6.Lock the system to prevent incomplete reconfiguration from being a hazard to the system.
7.Make the changes.
8.Unlock the system.
9.Inform users that the change has been implemented.
Notice that it is important to lock down the system during a major ‘non-atomic’ change. This secures the system against problems that can occur because a part of the system is not yet upgraded. Locking the system prevents policy conflicts from adversely affecting the reliable functioning of the system during the upgrade.
In change management we are interested in consistency, i.e. moving from a state of widespread predictability to a new state of widespread predictability.
8.9 Game-theoretical strategy selection
Game theory is a method of rational decision making. More specifically, it is a method for pitting a set of pre-emptive and defensive strategies against one another, and finding their point of balance in order to maximize gain and minimize loss (see figure 8.12).

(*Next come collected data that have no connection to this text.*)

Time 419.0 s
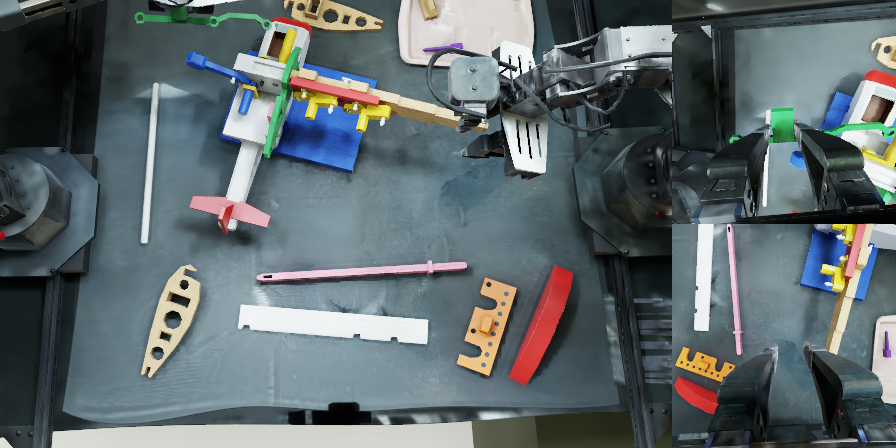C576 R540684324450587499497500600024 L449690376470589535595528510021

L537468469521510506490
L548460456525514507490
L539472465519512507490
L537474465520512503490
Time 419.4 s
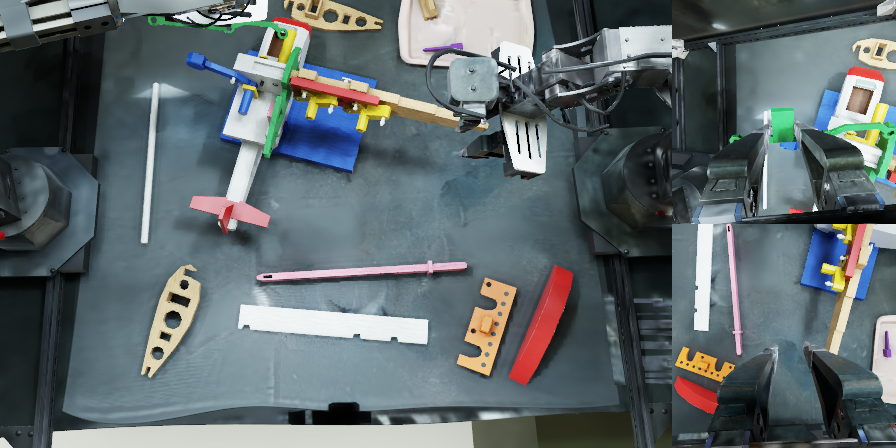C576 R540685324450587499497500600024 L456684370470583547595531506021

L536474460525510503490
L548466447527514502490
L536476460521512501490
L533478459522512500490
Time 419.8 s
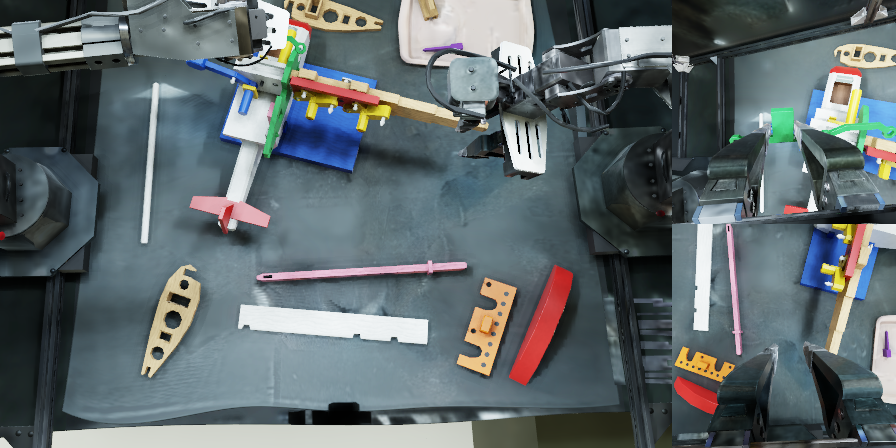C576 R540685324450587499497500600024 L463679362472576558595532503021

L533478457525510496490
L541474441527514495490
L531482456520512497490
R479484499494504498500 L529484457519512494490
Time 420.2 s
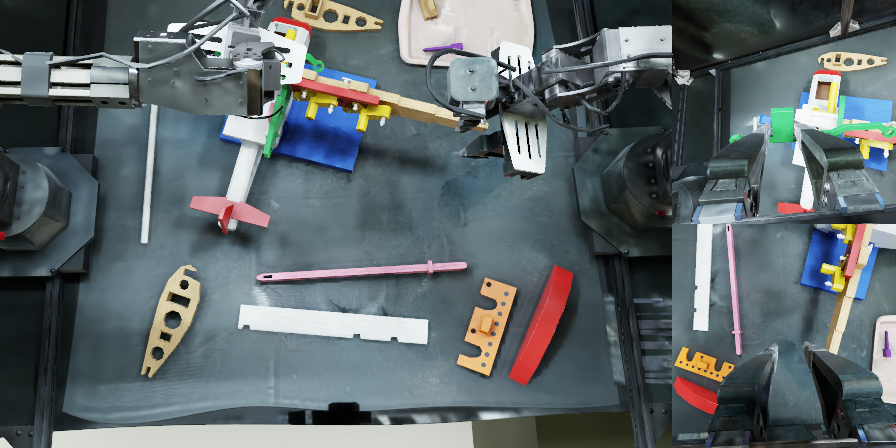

Game theory is useful in cases where it is difficult to evaluate the rational gains of following particular policies without some calculational framework. This occurs whenever the number of choices is large and the effects are subtle. Contests which are caused by conflicts of interest between system policy and user wishes, unfold in this framework as environmental interactions which tend to oppose convergence and stability [225, 96]. Game theory is about introducing ‘players’, with goals and aims, into a scheme of rules and then analyzing how much each player can win, according to those restrictions. Each pair of strategies in a game affords the player a characteristic value, often referred to as the ‘payoff’. Game theory has been applied to warfare, to economics (commercial warfare) and many other situations.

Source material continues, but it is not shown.